Accordingly, when a twisting force acts on the suspension arm, it
is possible to absorb the twisting force or the like into a curved
part of the suspension arm at the site of the collar member and the
vicinity thereof, and it is possible to reduce transmission of the
twisting force.
[0014] According to a fifth aspect of the present invention, the
interval between both the end plates of the first plates is made
larger than the total thickness in case of superimposing the first
plates and the second plate, so that the arm is coupled to the
vehicle body side or the axle side via a shaft member inserted into
a through hole formed at a yoke-form bracket. Accordingly, it is
possible to couple the arm to the vehicle body side or the axle
side without attaching a collar member to end parts of the first
plates, and it is possible to reduce the number of components.
[0015] According to a sixth aspect of the present invention, a
through hole is formed perpendicular to the plane of the first
plates and the second plate, and a "through hole directed part"
oriented in the direction of the through hole is provided at
vicinity regions of end plate of the first plates . Accordingly,
when so-called immersion painting is carried out, for example,
excess paint flows through a stiffening bead into the through hole,
wasteful consumption of the paint can be prevented, a cost
advantage can be obtained, and the strength of the first plates is
enhanced due to formation of the stiffening bead.
BRIEF DESCRIPTION OF DRAWINGS
[0016] FIG. 1 is a schematic front view of a suspension wherein a
suspension arm according to an embodiment of the present invention
is used.
[0017] FIG. 2 is a front view of the same suspension arm.
[0018] FIG. 3 is a perspective view of the same suspension arm.
[0019] FIG. 4 is an exploded perspective view of the same
suspension arm.
[0020] FIG. 5 is a cross-sectional view along the line 5-5 in FIG.
2.
[0021] FIG. 6 is a cross-sectional view along the line 6-6 in FIG.
2.
[0022] FIG. 7 is a cross-sectional view along the line 7-7 in FIG.
2.
DESCRIPTION OF EMBODIMENTS
[0023] An embodiment of the present invention is explained
hereinbelow with reference to the drawings.
[0024] A suspension according to the present embodiment has an
upper arm 1 and a lower arm 2 as illustrated in FIG. 1. One end of
each of the arms 1 and 2 is coupled to a vehicle body B side, and
the other end is coupled to a knuckle 3 at an axle A side. It is to
be noted that the reference sign "S" in the figure denotes a wheel,
and the reference sign "4" denotes a wheel shaft.

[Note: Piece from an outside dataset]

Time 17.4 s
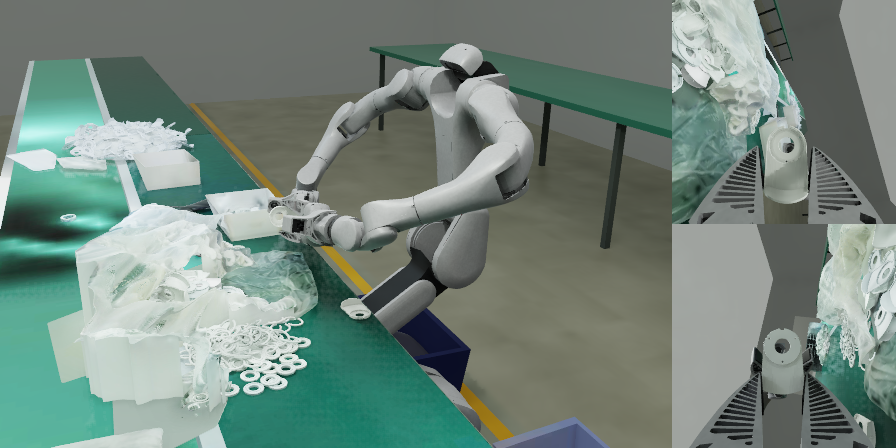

[0025] The upper arm 1 has a curved shape to be offset downward
with respect to an axis X which connects both ends, in order to
avoid contact with a member 5 extending in the front-back direction
of the vehicle. The lower arm 2 is configured in a manner such that
a linear rod couples both ends.
[0026] When operation such as braking or revolution is performed at
the vehicle side, various forces act on the arms 1 and 2 from the
axle A side via the knuckle 3 in the vertical direction, the
right-left direction and the front-back direction.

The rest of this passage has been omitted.